In Frankreich hat jedes Team einen eigenen Bereich am Schwimmstart, der nach dem Ranking  gewählt werden kann. Mit Andrea Mondelli hatte ich einen starken Schwimmer in meinem Team und platzierte mich neben ihm. Das Meer war sehr wellig, aber so klar und Blau, sowas hab ich noch nicht gesehen! Nach gutem Start ging ich im vorderen Bereich um die erste Boje. Leider musste ich dort etwas einstecken, aber alles im grünen Bereich. Langsam machte sich auch das Trainingslager bemerkbar und die Arme wurden schwer. An der zweiten Boje verhedderte ich mich in einem Seil und jemand krabbelte über mich. Nach einem kurzen Wutanfall hatte ich wieder meinen Platz und konnte Richtung Land schwimmen. Das Problem, wenn man mit den Wellen schwimmt ist, dass die Leute hinter einem den Schub der Welle früher als man selbst bekommen. Also hat man ständig jemanden auf seinen Beinen liegen. Auf den letzten Metern verlor ich noch ein paar Plätze, doch als ich aus dem Wasser stieg und Prochnow vor mir sah, war klar:  so schlecht konnte ich gar nicht liegen.
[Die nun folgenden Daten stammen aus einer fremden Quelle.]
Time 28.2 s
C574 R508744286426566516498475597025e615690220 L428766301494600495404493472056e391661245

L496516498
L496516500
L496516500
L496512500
Die Radstrecke war eine flache Wendepunktstrecke, so konnte ich auf der ersten Runde feststellen, dass nur eine kleine Gruppe mit den Brownlees vor uns war. Wir waren eine sehr große Gruppe und fuhren schnell in die erste Gruppe. Nun waren wir bestimmt über 50 Mann in der Gruppe und es staute sich an den Wendepunkten. Auf der Geraden war das Feld einfach eine lange Schnurr und jeder versuchte sein Hinterrad zu halten. Kurz vor Schluss suchte ich mir das Rad von Alister, wurde jedoch eingebaut und im Feld nach hinten gereicht. Vielleicht war auch der Kopf in diesem Moment schuld, denn bei dem Tempo Schulter an Schulter auf eine Verengung zu rasen ist kein tolles Gefühl. Nach einem mittelprächtigen Wechsel ging es zusammen mit Alister auf die Laufstrecke, zumindest für 50m!

Der Lauf war den Umständen entsprechen noch sehr gut. So lief ich als zweiter für Metz und also 50 Gesamt ins Ziel. Erst dachte ich, jemand will mich verarschen, als ich hörte, dass ich 50ster war, aber wenn man sich die Kaliber vor mir betrachtet, ist das voll okay, außerdem waren ja auch noch 47 andere hinter mir.

 

Metz konnte sich auch freuen, denn wir blieben mit einem Punkt Vorsprung in der ersten Liga!